7.23.2014
This anomalous memory has lingered in my mind for years. I thought I was remembering a dream, since the margins are fuzzy, but, unlike a dream, the details persist and my mother has confirmed the facts; so I believe this happened when I was 4 or 5 years old.

It begins like a dream, arising from a mist, I try to wake up, I am groggy, anxious, and in some sort of hospital room, I hear voices, adults talking, I am being put on a table, made to sit up and lean forward, I am cold, my back is bare, hands hold me, I feel something cold, a needle is poked into my back. At that moment my perception shifts and I am looking down on the scene, from high above, I see everyone in the room, I see myself below, on the table, surrounded by people. I linger in that space for a timeless second or two.

The memory that follows is bright and crisp by comparison, sharp colors, smells, sounds, and the feel of my sheets; all vivid. I am wide awake, my sister and mother are coming into my room bringing in a new game, they are smiling and excited. Later that evening my father comes into the room and sits on the bed, he agrees to play the game which thrills me. It is a complicated game. a green plastic board with voodoos and a witch doctor, some sort of contraption that is triggered, I remember the metal pins that are part of the game's strategy...

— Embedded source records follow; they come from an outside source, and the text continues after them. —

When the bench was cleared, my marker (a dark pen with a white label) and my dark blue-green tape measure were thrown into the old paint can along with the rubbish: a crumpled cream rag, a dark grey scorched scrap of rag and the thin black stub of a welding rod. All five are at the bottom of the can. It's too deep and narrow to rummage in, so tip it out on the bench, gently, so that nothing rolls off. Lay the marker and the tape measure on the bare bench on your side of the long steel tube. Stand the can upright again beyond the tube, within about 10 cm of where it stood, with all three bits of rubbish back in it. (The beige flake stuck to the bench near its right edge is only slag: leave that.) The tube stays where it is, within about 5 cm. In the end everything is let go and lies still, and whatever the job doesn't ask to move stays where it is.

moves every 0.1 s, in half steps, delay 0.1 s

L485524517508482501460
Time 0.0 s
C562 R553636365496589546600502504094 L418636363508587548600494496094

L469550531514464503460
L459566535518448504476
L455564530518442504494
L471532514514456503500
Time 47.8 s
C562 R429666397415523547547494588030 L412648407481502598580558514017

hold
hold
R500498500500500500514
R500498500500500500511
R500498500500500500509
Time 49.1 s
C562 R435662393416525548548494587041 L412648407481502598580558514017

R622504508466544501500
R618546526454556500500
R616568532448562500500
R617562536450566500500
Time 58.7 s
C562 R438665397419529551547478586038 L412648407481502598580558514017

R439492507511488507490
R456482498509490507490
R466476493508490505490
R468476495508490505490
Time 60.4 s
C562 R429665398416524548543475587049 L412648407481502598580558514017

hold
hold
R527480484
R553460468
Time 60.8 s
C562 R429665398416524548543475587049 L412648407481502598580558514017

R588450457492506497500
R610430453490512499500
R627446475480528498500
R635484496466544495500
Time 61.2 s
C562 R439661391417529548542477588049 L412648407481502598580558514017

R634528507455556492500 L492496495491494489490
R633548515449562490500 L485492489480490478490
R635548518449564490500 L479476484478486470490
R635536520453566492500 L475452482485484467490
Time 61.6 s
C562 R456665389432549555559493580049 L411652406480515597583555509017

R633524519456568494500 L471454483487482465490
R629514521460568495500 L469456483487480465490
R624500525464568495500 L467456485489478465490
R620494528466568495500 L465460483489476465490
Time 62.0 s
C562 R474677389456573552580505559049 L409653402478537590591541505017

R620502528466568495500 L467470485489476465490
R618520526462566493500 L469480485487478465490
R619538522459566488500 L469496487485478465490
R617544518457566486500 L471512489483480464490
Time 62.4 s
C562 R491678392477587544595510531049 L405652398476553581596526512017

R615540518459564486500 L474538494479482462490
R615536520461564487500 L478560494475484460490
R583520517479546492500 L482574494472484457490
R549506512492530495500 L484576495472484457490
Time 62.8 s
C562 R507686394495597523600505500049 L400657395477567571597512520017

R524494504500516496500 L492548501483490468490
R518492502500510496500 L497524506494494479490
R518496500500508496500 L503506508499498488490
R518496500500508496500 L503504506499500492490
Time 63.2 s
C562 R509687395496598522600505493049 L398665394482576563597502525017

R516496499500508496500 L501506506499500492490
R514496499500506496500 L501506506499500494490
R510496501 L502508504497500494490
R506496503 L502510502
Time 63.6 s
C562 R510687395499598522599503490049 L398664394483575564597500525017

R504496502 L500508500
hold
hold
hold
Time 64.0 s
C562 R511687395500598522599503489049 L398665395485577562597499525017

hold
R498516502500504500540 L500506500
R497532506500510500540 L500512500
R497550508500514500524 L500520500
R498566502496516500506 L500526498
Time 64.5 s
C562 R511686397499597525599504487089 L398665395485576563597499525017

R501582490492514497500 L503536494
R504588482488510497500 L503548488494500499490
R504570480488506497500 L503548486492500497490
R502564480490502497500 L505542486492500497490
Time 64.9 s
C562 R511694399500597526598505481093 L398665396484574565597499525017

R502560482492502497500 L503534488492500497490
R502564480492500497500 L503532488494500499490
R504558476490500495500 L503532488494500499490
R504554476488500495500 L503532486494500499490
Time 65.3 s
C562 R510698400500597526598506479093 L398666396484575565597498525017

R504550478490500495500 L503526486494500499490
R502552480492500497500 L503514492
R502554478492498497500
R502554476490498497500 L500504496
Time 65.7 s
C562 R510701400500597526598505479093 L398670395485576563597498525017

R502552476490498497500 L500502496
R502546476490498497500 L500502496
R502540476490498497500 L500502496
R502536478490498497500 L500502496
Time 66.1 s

[By the miracle of the internet I have located a description of the game! It is called "Voodoo Doll Game for Boys and Girls (1967)" ]

My father arranges for me to win dramatically just in time for supper. I am happy for the attention but still confused about what occurred the night before.

When I was a teenager these memories resurfaced and I recounted the hospital scene to my mother who remembered the incident. She said that I had a high fever and they could not wake me up so the pediatrician met us at the hospital. The doctors suspected meningitis and preformed a spinal tap, which was negative, so I must have had a bad flu.

In my forties, while sitting in meditation, the whole incident came back to me clearly, and it finally dawned on me that, for those few delirious moments in the exam room, I had experienced the world from a point of view outside my body.